The Sovereign Lord has given me his words of wisdom,
so that I know how to comfort the weary.
Morning by morning he wakens me
and opens my understanding to his will.
Isaiah 50:4 (NLT)
I am continually amazed at God. He is so incredibly good to His people. He comforts us when we need Him the most in so many ways, reminding us of who is in charge, regardless of the circumstances. I was very upset this past weekend, having been advised that I might be laid off, and that a colleague whom I considered a friend was reporting information to our bosses, much of it having nothing to do with work.
Both these things disturbed me, cutting deep. Two months ago, I would have welcomed the lay off. I taught at an alternative education school where the majority of the students have behavior problems. It’s not an easy position, but I finally found my groove and began to enjoy the work, especially after a number of our students were accepted back into their school districts. This was the two-edged sword. We were successful in turning these kids around, but the downside is, we lowered our population. With the decreased student body and the present economic environment, the school districts are not sending students to the school as in previous years. It might not have bothered me so much had it not been for another reason: five years ago, on February 19, 2006, the day after my fifteenth anniversary with a former employer, I was downsized. It began to feel like a five year cycle curse.

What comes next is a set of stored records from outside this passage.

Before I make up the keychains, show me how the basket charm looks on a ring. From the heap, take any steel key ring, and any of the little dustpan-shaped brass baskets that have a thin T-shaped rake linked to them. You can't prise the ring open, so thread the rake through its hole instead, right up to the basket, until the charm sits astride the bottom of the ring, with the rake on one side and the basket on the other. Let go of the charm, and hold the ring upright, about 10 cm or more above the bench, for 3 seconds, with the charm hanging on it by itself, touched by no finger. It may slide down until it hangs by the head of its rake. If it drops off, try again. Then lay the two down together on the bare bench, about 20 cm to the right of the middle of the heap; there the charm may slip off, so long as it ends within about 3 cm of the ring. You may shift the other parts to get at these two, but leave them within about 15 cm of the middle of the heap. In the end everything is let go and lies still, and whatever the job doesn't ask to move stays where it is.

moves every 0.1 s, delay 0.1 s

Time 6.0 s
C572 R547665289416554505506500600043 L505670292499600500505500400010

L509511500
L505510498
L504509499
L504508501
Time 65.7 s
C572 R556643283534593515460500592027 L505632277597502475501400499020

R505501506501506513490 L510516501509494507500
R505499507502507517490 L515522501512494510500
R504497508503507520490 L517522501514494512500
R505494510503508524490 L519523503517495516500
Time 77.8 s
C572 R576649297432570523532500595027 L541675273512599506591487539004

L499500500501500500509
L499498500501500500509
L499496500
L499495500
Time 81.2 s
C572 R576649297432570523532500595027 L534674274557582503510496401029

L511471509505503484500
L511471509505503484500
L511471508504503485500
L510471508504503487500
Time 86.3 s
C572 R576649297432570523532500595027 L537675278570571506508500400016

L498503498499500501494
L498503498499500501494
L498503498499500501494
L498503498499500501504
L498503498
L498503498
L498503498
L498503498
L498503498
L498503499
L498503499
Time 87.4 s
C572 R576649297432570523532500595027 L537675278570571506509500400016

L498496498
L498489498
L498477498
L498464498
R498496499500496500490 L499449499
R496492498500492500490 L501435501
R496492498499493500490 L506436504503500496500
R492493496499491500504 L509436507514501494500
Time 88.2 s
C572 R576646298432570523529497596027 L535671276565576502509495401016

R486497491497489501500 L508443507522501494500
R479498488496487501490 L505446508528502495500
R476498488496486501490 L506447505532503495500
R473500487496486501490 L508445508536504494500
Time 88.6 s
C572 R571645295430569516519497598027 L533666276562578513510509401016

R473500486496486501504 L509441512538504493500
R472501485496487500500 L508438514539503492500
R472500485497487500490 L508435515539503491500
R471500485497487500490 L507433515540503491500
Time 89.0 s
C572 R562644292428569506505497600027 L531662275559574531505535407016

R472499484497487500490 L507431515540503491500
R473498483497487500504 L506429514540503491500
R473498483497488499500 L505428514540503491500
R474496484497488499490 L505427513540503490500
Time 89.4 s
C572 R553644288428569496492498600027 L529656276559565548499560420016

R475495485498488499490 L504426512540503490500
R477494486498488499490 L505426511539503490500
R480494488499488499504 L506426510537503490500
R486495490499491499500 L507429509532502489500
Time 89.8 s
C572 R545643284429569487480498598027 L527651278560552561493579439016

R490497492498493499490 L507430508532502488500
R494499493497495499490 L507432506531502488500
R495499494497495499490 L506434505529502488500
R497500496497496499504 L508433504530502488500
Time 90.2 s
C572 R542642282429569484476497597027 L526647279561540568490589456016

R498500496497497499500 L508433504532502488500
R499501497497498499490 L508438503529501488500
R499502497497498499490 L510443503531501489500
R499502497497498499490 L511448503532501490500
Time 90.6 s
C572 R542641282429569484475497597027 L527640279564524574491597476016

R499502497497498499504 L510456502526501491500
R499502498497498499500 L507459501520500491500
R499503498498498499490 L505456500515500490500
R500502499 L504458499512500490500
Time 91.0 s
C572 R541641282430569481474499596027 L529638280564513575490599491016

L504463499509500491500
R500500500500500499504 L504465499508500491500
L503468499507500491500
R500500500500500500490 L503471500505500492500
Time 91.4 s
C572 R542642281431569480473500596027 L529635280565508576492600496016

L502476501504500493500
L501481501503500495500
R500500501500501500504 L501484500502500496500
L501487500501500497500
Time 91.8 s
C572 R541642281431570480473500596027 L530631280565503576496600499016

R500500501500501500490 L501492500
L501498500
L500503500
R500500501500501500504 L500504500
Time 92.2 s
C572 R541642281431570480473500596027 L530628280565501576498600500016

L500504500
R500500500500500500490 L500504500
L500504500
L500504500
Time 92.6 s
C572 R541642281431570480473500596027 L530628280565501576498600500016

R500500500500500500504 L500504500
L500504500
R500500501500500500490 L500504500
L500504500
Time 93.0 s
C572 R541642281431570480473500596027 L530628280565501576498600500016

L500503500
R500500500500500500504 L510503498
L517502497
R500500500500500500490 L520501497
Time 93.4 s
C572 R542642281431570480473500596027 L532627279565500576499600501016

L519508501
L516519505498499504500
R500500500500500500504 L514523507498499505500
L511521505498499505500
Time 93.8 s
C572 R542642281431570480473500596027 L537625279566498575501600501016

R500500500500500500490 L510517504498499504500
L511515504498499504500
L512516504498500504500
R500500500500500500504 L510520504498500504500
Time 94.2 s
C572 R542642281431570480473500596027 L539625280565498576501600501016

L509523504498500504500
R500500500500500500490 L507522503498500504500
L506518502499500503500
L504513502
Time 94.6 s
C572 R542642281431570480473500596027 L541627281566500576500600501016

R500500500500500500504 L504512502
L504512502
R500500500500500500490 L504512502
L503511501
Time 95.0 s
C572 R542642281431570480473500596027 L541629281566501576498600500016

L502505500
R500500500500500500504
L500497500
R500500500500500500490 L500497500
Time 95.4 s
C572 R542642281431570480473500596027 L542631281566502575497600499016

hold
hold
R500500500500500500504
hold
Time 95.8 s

Sunday, I did not want to go to church. I allowed the enemy to make me feel worthless, but I forced myself to go. Our pastor, Pastor Kevin Garman, preached a message I needed to hear, reminding us that, “The thief does not come except to steal, and to kill, and to destroy. I have come that they may have life, and that they may have it more abundantly.” (John 10:10 – NKJV) Also, “Be sober, be vigilant; because your adversary the devil walks about like a roaring lion, seeking whom he may devour.” (I Peter 5:8). I not only allowed the enemy to plant this thought of worthlessness in my head, I was nurturing the seed, feeding it, helping it grow.
God continued to remind me of His value for me when the majority of my students were genuinely upset that I would be leaving, most telling me that I am one of their all time favorite teachers. That warmed my heart, knowing that I made a difference to them. My colleagues also told me how good a teacher they believe me to be. Coming from fellow teachers who are far more seasoned than me meant a great deal.
I am laid off, but I am at peace. Christian, my son, needs a full-time person on call, and until we find someone we can count on, that person is Dad. I will also be using this time to complete my graduate degree in education to maintain my certification. Thankfully, we have been through this before, and I’ve become a pretty decent Mr. Mom, so while I search for a new teaching position, I will not be idle. I believe God has a definite plan for me during this season and He has never let me down. I learned a lot of lessons at that school and I am very thankful for the experience. My confidence as a teacher has soared. I made mistakes, and learned how to adjust them, better preparing me for that next teaching assignment, and I am eager for it. I love teaching.
I am a rejuvenated man on a mission. The grace of God is so good, sending His comfort with a word in season.
17 For our present troubles are small and won’t last very long. Yet they produce for us a glory that vastly outweighs them and will last forever!
18 So we don’t look at the troubles we can see now; rather, we fix our gaze on things that cannot be seen. For the things we see now will soon be gone, but the things we cannot see will last forever.